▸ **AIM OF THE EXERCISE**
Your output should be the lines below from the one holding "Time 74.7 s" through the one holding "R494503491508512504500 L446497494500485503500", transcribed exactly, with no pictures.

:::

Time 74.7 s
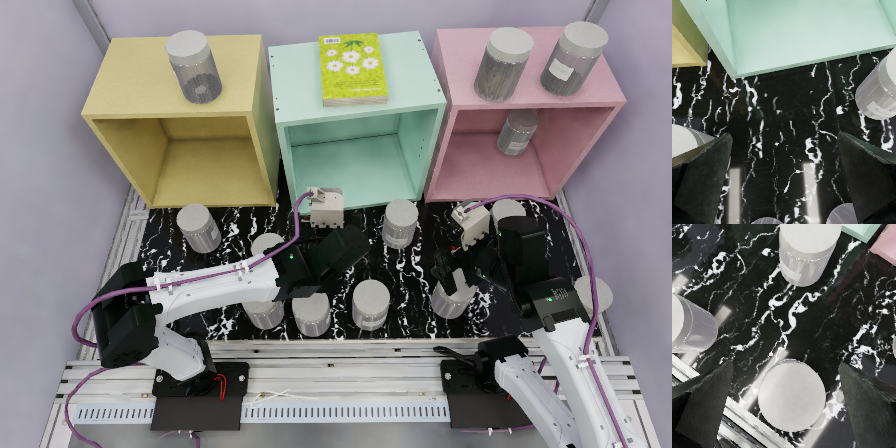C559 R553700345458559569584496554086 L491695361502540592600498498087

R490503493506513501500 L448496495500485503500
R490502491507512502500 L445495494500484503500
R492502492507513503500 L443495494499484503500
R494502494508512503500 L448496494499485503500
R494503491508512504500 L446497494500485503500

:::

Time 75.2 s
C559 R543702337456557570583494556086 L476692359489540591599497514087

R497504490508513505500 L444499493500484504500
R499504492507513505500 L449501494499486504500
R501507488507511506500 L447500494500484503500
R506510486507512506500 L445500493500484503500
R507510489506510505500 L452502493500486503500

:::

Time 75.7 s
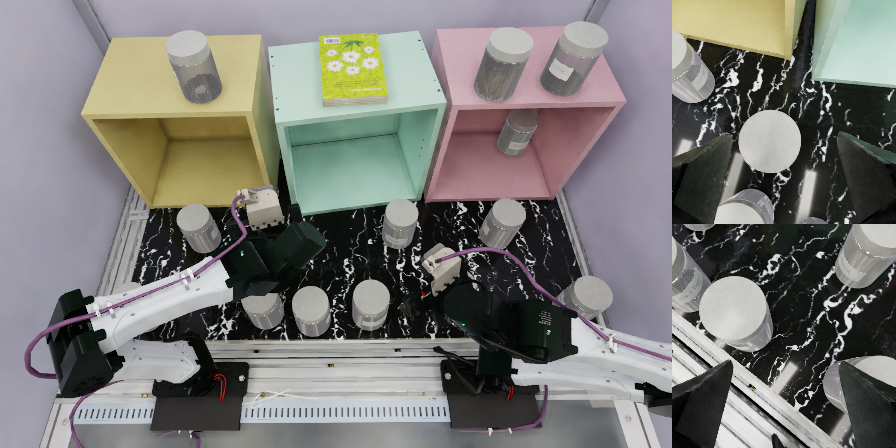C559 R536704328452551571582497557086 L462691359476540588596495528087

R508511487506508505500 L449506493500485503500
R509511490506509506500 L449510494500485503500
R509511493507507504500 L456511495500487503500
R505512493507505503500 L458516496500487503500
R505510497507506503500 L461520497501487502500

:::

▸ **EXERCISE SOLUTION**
Time 74.7 s
C559 R553700345458559569584496554086 L491695361502540592600498498087

R490503493506513501500 L448496495500485503500
R490502491507512502500 L445495494500484503500
R492502492507513503500 L443495494499484503500
R494502494508512503500 L448496494499485503500
R494503491508512504500 L446497494500485503500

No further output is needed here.